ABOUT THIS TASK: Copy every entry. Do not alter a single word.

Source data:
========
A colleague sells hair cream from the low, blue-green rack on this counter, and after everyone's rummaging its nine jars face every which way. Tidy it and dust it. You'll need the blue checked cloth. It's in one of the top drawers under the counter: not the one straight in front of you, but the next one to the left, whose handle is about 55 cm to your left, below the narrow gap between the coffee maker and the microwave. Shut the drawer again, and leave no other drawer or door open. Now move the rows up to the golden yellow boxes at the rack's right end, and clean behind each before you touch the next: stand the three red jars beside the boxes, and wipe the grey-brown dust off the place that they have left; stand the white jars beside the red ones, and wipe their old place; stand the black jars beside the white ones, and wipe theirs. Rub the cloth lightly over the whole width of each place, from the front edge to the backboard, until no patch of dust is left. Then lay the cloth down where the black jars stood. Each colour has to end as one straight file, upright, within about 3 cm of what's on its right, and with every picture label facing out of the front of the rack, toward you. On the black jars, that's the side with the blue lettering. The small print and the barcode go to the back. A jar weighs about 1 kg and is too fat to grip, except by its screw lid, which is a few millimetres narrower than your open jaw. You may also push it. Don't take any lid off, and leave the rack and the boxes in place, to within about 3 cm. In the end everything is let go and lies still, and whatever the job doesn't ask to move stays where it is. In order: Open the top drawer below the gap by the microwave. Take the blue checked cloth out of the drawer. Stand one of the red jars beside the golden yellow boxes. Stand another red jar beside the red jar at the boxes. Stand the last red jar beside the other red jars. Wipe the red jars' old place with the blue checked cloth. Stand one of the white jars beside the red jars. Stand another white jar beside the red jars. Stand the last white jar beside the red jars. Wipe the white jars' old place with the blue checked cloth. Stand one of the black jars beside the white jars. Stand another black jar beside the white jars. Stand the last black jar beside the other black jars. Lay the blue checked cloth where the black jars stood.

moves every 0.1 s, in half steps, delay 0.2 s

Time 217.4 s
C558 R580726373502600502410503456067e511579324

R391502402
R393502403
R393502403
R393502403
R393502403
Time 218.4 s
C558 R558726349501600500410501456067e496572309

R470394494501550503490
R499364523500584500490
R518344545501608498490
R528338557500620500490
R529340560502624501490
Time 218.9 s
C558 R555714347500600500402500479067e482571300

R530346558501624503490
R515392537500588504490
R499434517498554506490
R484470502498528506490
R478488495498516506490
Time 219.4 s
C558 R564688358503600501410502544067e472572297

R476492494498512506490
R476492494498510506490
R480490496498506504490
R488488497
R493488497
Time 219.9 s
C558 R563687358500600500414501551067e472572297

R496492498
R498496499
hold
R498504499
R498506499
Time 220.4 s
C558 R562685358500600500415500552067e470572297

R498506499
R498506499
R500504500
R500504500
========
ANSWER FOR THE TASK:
A colleague sells hair cream from the low, blue-green rack on this counter, and after everyone's rummaging its nine jars face every which way. Tidy it and dust it. You'll need the blue checked cloth. It's in one of the top drawers under the counter: not the one straight in front of you, but the next one to the left, whose handle is about 55 cm to your left, below the narrow gap between the coffee maker and the microwave. Shut the drawer again, and leave no other drawer or door open. Now move the rows up to the golden yellow boxes at the rack's right end, and clean behind each before you touch the next: stand the three red jars beside the boxes, and wipe the grey-brown dust off the place that they have left; stand the white jars beside the red ones, and wipe their old place; stand the black jars beside the white ones, and wipe theirs. Rub the cloth lightly over the whole width of each place, from the front edge to the backboard, until no patch of dust is left. Then lay the cloth down where the black jars stood. Each colour has to end as one straight file, upright, within about 3 cm of what's on its right, and with every picture label facing out of the front of the rack, toward you. On the black jars, that's the side with the blue lettering. The small print and the barcode go to the back. A jar weighs about 1 kg and is too fat to grip, except by its screw lid, which is a few millimetres narrower than your open jaw. You may also push it. Don't take any lid off, and leave the rack and the boxes in place, to within about 3 cm. In the end everything is let go and lies still, and whatever the job doesn't ask to move stays where it is. In order: Open the top drawer below the gap by the microwave. Take the blue checked cloth out of the drawer. Stand one of the red jars beside the golden yellow boxes. Stand another red jar beside the red jar at the boxes. Stand the last red jar beside the other red jars. Wipe the red jars' old place with the blue checked cloth. Stand one of the white jars beside the red jars. Stand another white jar beside the red jars. Stand the last white jar beside the red jars. Wipe the white jars' old place with the blue checked cloth. Stand one of the black jars beside the white jars. Stand another black jar beside the white jars. Stand the last black jar beside the other black jars. Lay the blue checked cloth where the black jars stood.

moves every 0.1 s, in half steps, delay 0.2 s

Time 217.4 s
C558 R580726373502600502410503456067e511579324

R391502402
R393502403
R393502403
R393502403
R393502403
Time 218.4 s
C558 R558726349501600500410501456067e496572309

R470394494501550503490
R499364523500584500490
R518344545501608498490
R528338557500620500490
R529340560502624501490
Time 218.9 s
C558 R555714347500600500402500479067e482571300

R530346558501624503490
R515392537500588504490
R499434517498554506490
R484470502498528506490
R478488495498516506490
Time 219.4 s
C558 R564688358503600501410502544067e472572297

R476492494498512506490
R476492494498510506490
R480490496498506504490
R488488497
R493488497
Time 219.9 s
C558 R563687358500600500414501551067e472572297

R496492498
R498496499
hold
R498504499
R498506499
Time 220.4 s
C558 R562685358500600500415500552067e470572297

R498506499
R498506499
R500504500
R500504500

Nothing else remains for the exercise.